Let me also add, if I wanted that wrapper to be invisible I'd need to track error scopes so that I can return the errors I captured to their outer scopes. Not sure how much work that would be.

@Kangz
Copy link
Contributor

Kangz commented Jan 13, 2022

A synchronous getError could be ideal for developers but I don't think that can be added to the WebGPU specification itself because IPC should not be exposed via synchronous operations in JS. (WebGL was grandparented into that) See https://www.w3.org/TR/design-principles/#synchronous However a browser could decide to expose such a call when developers add a command line flag.

I think that the best solution is what @kainino0x described where there is a devtools checkbox that causes the devtools to break on WebGPU validation errors (or raise an exception or ...). This would be running the same validation code as the browser so it would be "perfect".

In Chromium for example this could be done one of two ways:

  1. Instead of calling the dawn_wire client procs in Blink, we would call a "passthrough" dawn_native WebGPU backend that takes WebGPU commands, validates them and issues equivalent WebGPU commands. That passthrough step would be configured to call the dawn_wire client procs after validation, and to call a callback when there is any validation error.
  2. Next to every dawn_wire client proc call, add a potential dawn_native null backend call that's equivalent. Every JS object would have both a "real" WebGPU texture and a "null" one. The null calls would be configured to synchronously call a callback that breaks in the devtools.

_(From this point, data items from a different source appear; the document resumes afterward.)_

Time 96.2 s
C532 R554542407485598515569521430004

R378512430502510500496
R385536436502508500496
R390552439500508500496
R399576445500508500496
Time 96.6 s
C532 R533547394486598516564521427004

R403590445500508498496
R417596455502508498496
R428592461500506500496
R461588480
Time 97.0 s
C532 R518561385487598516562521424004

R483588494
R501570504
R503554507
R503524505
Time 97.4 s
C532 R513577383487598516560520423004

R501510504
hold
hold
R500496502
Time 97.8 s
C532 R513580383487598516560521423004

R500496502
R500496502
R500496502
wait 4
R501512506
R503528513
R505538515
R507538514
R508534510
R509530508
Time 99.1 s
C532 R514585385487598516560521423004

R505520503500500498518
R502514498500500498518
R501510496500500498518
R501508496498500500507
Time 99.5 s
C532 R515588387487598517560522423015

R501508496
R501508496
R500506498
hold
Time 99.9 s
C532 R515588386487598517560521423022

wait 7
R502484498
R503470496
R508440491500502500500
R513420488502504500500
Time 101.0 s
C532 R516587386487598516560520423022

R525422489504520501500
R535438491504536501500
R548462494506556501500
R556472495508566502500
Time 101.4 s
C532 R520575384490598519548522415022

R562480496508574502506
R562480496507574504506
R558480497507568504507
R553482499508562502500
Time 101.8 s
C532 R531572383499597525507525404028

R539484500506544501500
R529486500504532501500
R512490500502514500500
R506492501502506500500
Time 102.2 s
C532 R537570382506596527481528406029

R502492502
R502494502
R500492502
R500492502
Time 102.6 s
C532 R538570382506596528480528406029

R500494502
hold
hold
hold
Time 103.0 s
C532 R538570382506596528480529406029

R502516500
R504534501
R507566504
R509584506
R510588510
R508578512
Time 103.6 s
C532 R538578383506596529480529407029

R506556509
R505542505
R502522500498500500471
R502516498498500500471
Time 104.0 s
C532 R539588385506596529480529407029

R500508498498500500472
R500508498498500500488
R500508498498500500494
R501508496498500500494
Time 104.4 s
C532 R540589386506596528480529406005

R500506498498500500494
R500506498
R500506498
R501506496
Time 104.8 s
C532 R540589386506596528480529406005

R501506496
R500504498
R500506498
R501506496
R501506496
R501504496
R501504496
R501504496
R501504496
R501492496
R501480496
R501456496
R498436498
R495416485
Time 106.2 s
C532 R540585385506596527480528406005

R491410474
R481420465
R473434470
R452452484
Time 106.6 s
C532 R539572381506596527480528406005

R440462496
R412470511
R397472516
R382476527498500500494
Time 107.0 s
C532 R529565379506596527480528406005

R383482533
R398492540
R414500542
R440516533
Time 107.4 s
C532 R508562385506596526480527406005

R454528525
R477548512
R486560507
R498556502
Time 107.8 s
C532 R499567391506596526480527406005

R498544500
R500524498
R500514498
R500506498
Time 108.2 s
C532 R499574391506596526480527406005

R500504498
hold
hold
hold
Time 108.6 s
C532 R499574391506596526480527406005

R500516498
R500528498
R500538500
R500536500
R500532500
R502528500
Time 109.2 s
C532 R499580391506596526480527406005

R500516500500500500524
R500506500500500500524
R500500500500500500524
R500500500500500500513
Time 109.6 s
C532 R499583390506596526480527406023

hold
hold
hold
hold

Actually option 1) also gives a way to do this without browser support:

  1. Add a dawn_native "passthrough" WebGPU backend.
  2. Compile it to WASM using emscripten.
  3. Make an implementation of the WebGPU API that calls into the emscripten WebGPU implementation. (it looks big, but it's mostly just marshalling of arguments).
  4. Configure the passthrough WebGPU backend to call a callback immediately on validation errors and throw an exception into that.

That WebGPU interceptor could even be tested by making it run the WebGPU CTS!

@greggman
Copy link
Contributor Author

I don't think that can be added to the WebGPU specification itself because IPC should not be exposed via synchronous operations in JS. (WebGL was grandparented into that) See https://www.w3.org/TR/design-principles/#synchronous

I must be mis-understanding. This issue seems to be wanting to add a sync API and @kainino0x was arguing it should be on the main thread.

@Kangz
Copy link
Contributor

Kangz commented Jan 13, 2022

I must be mis-understanding. This issue seems to be wanting to add a sync API and @kainino0x was arguing it should be on the main thread.

On workers. @kainino0x is suggesting that we could also do it on the main thread but that seems completely against the guidelines for Web APIs. It is always possible to bypass that but it needs to be extremely carefully considered and could cause major standardization and implementation issues.

@greggman
Copy link
Contributor Author

greggman commented Jan 13, 2022

I feel like no one has actually used the current WebGPU error reporting in a production app and I feel like if async error checking is so easy and trivial then Dawn should try using Vulkan/Metal/DX12 with nothing but async error reporting as proof that it's trivial and easy to implement graphics with nothing but async reporting. I think you'd find it's extremely non-trivial to use and that you'd give up and beg for sync error reporting.

The spec is basically saying that malloc never returns an error and you get the error off thread in a callback.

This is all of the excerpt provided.